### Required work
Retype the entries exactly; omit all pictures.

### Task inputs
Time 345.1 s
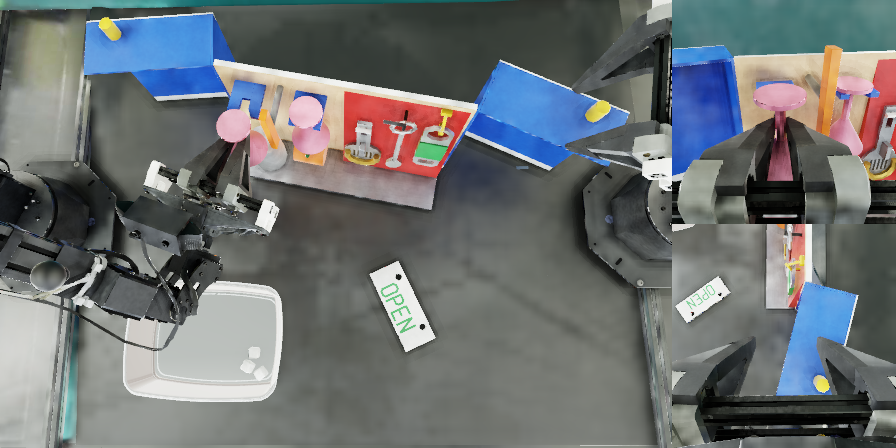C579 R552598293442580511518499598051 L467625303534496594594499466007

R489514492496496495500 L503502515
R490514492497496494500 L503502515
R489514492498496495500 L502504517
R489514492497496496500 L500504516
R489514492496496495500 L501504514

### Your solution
Time 345.1 s
C579 R552598293442580511518499598051 L467625303534496594594499466007

R489514492496496495500 L503502515
R490514492497496494500 L503502515
R489514492498496495500 L502504517
R489514492497496496500 L500504516
R489514492496496495500 L501504514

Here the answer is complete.